= Ball differential =

Type of differential used on RC cars

An exploded diagram of a ball differential

A ball differential is a type of differential typically used on radio-controlled cars. It differs from a geared differential by using several small ball bearings rotating between two plates, instead of bevel gears.

== History ==

The first ball differential for Radio-controlled Cars was designed by Cecil Schumacher, a British motor sport engineer working at Cosworth and founder/owner of his eponymous model brand. Although a patent was applied for, it was denied as the idea had already been implemented into a lawn mower. Radio-controlled cars were still a new application for the ball differential and Schumacher is generally considered the modern day inventor of the concept. Such was the popularity of the ball differential, originally applied in 1/12 on-road cars, that he formed his eponymous company.
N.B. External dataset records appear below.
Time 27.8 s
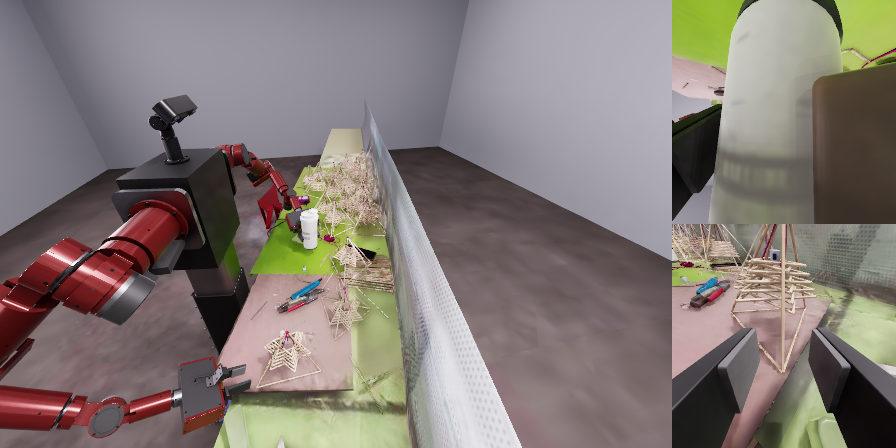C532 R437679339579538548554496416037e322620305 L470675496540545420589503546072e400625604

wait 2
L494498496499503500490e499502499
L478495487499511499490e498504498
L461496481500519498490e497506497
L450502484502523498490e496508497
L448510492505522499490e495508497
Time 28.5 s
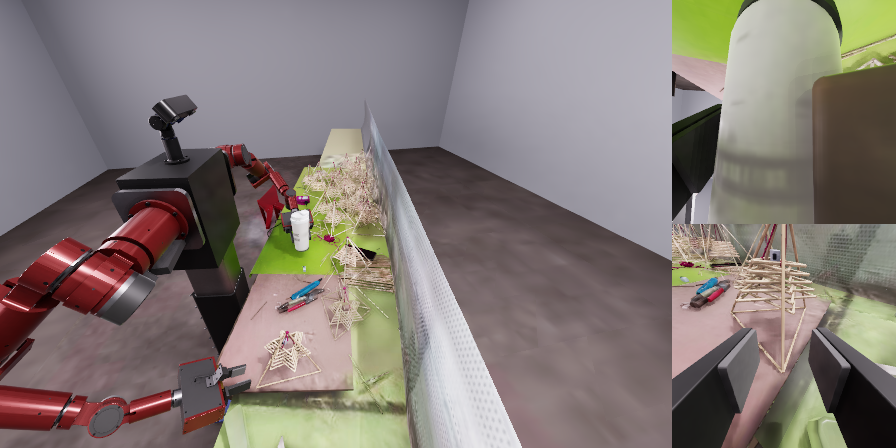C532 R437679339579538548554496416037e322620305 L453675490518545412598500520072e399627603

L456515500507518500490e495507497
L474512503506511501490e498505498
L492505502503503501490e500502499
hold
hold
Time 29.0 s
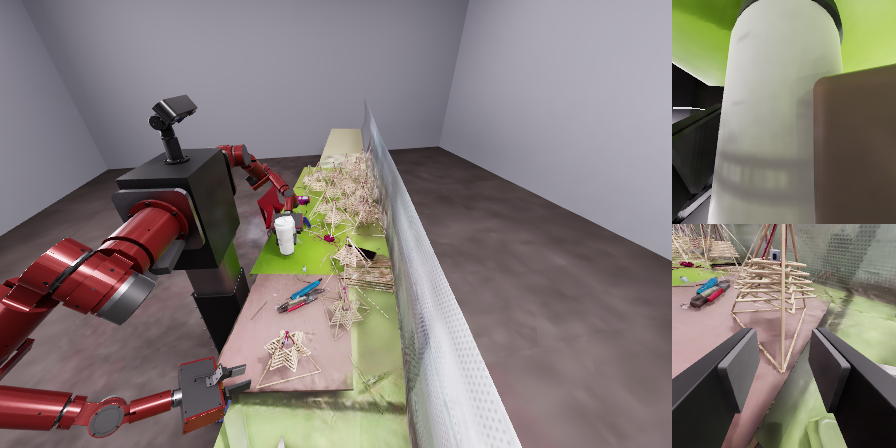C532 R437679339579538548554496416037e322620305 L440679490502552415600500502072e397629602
To this date ball differentials remain very popular in the radio-controlled car market. They are used on almost every 1/12 on-road, scale touring car (although the sealed gear differential is gaining popularity in this class) and electric off-road produced by many manufacturers. In these classes they are regarded as the industry standard. Schumacher Racing Products even use ball differentials on their nitro truck range, these however use strong materials and larger and harder ball bearings.

== Basic principles ==
Radio-controlled car manufacturers use the same basic design Schumacher created in the 1980s. The main part of the differential is a drive gear (or pulley in a belt transmission) with multiple holes cut through it, following its outside diameter. These holes are slightly larger than the width of the ball bearings, so that the balls, commonly around 2 mm diameter in a model car, sit inside the holes of the gear/pulley.

On either side of the gear are the thrust washers. The thrust washers are pushed against the ball bearings inside the gear by Belleville washers. On one side of the gear is an adjusting collar, which allows for adjustments in the amount of slip allowed by the differential. A thrust bearing (or thrust race), on the opposite side of the gear, is used to stop the differential from loosening the retaining screw holding the output cups, used to attach the differential to the axle, onto the differential.

As the screw is tightened it pushes the Belleville and thrust washers onto the gear/pulley. This creates contact between the washers and ball bearings inside of the gear/pulley. The friction created by the contact between the washers and ball bearings is, aided by grease (commonly silicone grease), designed so that as one washer moves, the ball bearings rotate.

As the washer on one side of the gear rotates, the rotation of the balls causes the other washer to rotate in the opposite direction, because any rotating ball will have opposite sides moving in opposite directions .

Differential movement is achieved through the process of the thrust washers rotating with the ball bearings. The retaining screw is designed so the differential can be easily adjusted by tightening or loosening the screw, consequently changing force. This makes the differential more adjustable than geared differentials, but there is a lower limit since the drive is by friction so there is always some limited slip action.

There are several types of balls used in this type of differential. Some of the most common ball materials used by high end racers are ceramic and tungsten based. The advantage to something like ceramic based balls is that they are much harder, and have a longer life expectancy. Oftentimes when using less hard materials, the balls will "flat spot" causing a semi locked direction of the ball. This causes the differential to not turn with a smooth feeling and leaves it with an overall "gritty" feeling.